Minnifer laughed at my pronunciation, but I didn’t mind.

“Maybe one day,” said Bram, picking at a splinter in the floor. And then Bram and Minnifer peered at each other, the same sad, odd look they had exchanged the night before. I glanced between them, feeling suddenly left out.

“Why did you stay after what happened?” I asked them. “Not that I’m not very happy you’re here, but you’re both old enough to work anywhere. Bram could be cooking in any great house or big city—”

“I’m in a great house,” said Bram seriously. “The greatest house.”

“Yes, but everyone’s dead or run away,” I said. “And there’s dark sorcery afoot, not to mention Mrs. Cantanker—”

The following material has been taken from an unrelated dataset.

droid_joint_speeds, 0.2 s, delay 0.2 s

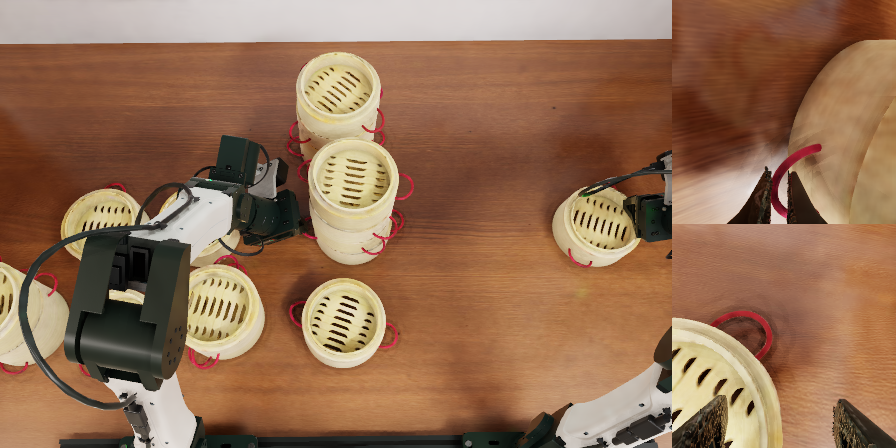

“This is our home,” said Minnifer. “And anyway, Bram’s not allowed to go anywhere without me. We look out for each other, don’t we, Bram?”

Bram nodded. Minnifer nodded too, satisfied. “Sometimes,” she said, “I think this whole place could go to ruin, and all the witches of the world could be working in offices and sweeping train platforms, and Bram and I would still be here as little old people, tending the rosemary and patching the roof. They took us in, you see, from an orphanage down in the valley. I was seven and Bram was eight, and maybe it doesn’t make sense to other people, but . . . it’s hard to leave a place you’ve known so long.”

“It wasn’t hard for me to leave Cricktown,” I said. In fact, it was knowing the place well that had made it easy to say goodbye to its low, peaked roofs and petty people. But then I thought for a moment and added quietly, “I know all about being an orphan, though. I’m glad we all found our way here.”